Division of Oncology/Urology, Urological Research Institute, IRCCS, Ospedale S. Raffaele, Milan, Italy.
Department of Urology, Istituto Clinico Humanitas IRCCS, Clinical and Research Hospital, Milan, Italy.
Eur Urol Focus. 2018 Jan;4(1):87-93. doi: 10.1016/j.euf.2016.06.004. Epub 2016 Jun 15.
Decision making in T1 high-grade bladder cancer patients remains a challenging issue in urologic practice.
To assess the feasibility and potential prognostic role of three different substaging systems in specimens from both primary and second transurethral resection (TUR) of the bladder in T1 high-grade bladder cancer patients.
DESIGN, SETTING, AND PARTICIPANTS: A total of 250 consecutive, confirmed pure transitional T1 high-grade bladder tumors submitted to second TUR entered the retrospective study.
Feasibility of two already clinically tested microstaging systems (anatomy-based T1a/T1b/T1c and micrometric T1m/T1e with 0.5-mm thresholds of invasion) and that of a micrometric substage designed by the authors and based on a 1-mm threshold of invasion (Rete Oncologica Lombarda [ROL] system) was assessed by five independent uropathologists on both first and second TUR specimens. Univariable Cox proportional hazards models were attempted to identify significant independent predictors of recurrence and progression after TUR. Kaplan-Meier curves were plotted to compare different substaging methods analyzing recurrence and progression.

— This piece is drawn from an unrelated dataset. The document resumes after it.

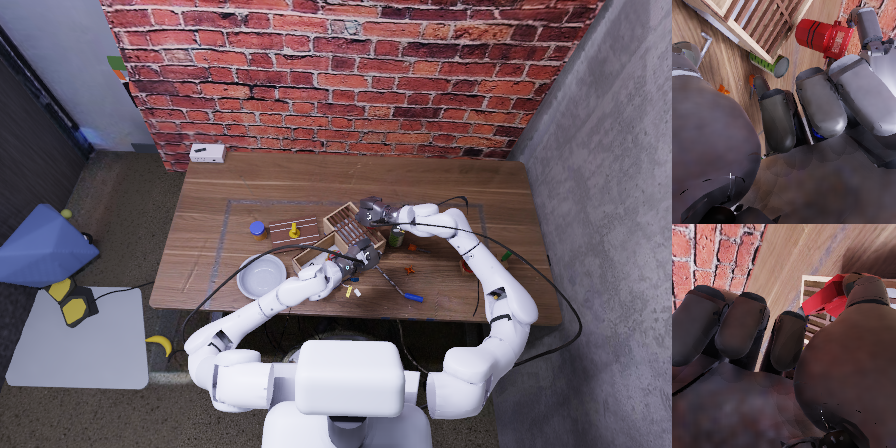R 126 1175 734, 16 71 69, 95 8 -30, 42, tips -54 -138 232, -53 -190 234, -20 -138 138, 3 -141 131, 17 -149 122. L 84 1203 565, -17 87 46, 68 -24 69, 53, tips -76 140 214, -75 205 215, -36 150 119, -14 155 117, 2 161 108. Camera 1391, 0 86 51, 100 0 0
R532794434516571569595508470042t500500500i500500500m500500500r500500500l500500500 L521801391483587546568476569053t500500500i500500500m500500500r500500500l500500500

The ROL system proved to be feasible in nearly all cases at both first and second TUR. Median follow-up was 60 mo. The univariate Cox regression analysis documented the ROL substage (ROL2 vs ROL1) to be the only statistically significant predictor of progression (hazard ratio: 2.01; 95% CI, 1.03-3.79; p<0.03). For the first time to our knowledge, the substage was investigated and used to assess T1 tumors found at second TUR, registering a high rate of feasibility.
T1 microstaging using different procedures is feasible on both primary- and second-TUR specimens. A high rate of feasibility may be expected for T1m/T1e and ROL systems. The clinical role of microstaging on second TUR remains to be defined.
The Rete Oncologica Lombarda system showed feasible results in T1 high-grade bladder tumors. Our substratification was predictive of progression of disease.
在泌尿科实践中,T1 高级别膀胱癌患者的决策仍然是一个具有挑战性的问题。
评估三种不同亚分期系统在 T1 高级别膀胱癌患者的原发和二次经尿道切除(TUR)标本中的可行性和潜在预后作用。
设计、设置和参与者:共有 250 例连续、确诊的纯移行性 T1 高级别膀胱癌患者接受了第二次 TUR,进入了回顾性研究。
由五位独立的泌尿科病理学家评估了两种已临床测试的微分期系统(基于解剖的 T1a/T1b/T1c 和微尺度 T1m/T1e,侵袭深度为 0.5mm 阈值)和作者设计的基于 1mm 侵袭深度阈值的微分期(伦巴第肿瘤网络 [ROL] 系统)在第一次和第二次 TUR 标本上的可行性。尝试使用单变量 Cox 比例风险模型确定 TUR 后复发和进展的显著独立预测因素。绘制 Kaplan-Meier 曲线比较不同亚分期方法分析复发和进展。
ROL 系统在第一次和第二次 TUR 中几乎所有病例中都证明是可行的。中位随访时间为 60 个月。单变量 Cox 回归分析记录 ROL 分期(ROL2 与 ROL1)是进展的唯一统计学显著预测因素(风险比:2.01;95%置信区间,1.03-3.79;p<0.03)。据我们所知,这是首次调查和使用亚分期来评估第二次 TUR 中发现的 T1 肿瘤,其可行性很高。
使用不同方法进行 T1 微分期在原发性和第二次 TUR 标本中都是可行的。T1m/T1e 和 ROL 系统的可行性可能很高。微分期在第二次 TUR 中的临床作用仍有待确定。
ROL 系统在 T1 高级别膀胱癌中显示出可行的结果。我们的亚分层预测了疾病的进展。